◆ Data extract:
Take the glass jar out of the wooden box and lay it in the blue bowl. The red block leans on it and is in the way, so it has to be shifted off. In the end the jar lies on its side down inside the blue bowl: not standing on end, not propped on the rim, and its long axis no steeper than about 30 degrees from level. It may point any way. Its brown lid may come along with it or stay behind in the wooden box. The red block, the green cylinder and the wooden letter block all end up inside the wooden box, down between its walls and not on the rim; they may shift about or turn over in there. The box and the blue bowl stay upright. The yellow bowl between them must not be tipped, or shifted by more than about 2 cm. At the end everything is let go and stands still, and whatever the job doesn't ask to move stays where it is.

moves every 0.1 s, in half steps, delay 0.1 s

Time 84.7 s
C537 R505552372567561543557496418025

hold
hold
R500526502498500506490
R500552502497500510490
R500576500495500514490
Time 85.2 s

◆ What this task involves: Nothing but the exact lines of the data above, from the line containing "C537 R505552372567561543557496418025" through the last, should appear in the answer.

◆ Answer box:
C537 R505552372567561543557496418025

hold
hold
R500526502498500506490
R500552502497500510490
R500576500495500514490
Time 85.2 s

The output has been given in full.